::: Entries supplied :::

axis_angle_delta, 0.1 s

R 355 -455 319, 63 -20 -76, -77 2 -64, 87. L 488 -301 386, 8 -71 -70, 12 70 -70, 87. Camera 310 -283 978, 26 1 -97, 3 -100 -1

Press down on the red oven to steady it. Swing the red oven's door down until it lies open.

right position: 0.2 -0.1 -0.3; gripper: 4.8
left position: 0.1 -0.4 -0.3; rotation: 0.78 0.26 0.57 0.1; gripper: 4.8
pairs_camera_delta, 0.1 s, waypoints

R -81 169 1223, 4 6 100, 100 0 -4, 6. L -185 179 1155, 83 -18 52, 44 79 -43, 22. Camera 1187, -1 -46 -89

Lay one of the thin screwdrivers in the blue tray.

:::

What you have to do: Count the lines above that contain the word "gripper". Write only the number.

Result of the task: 2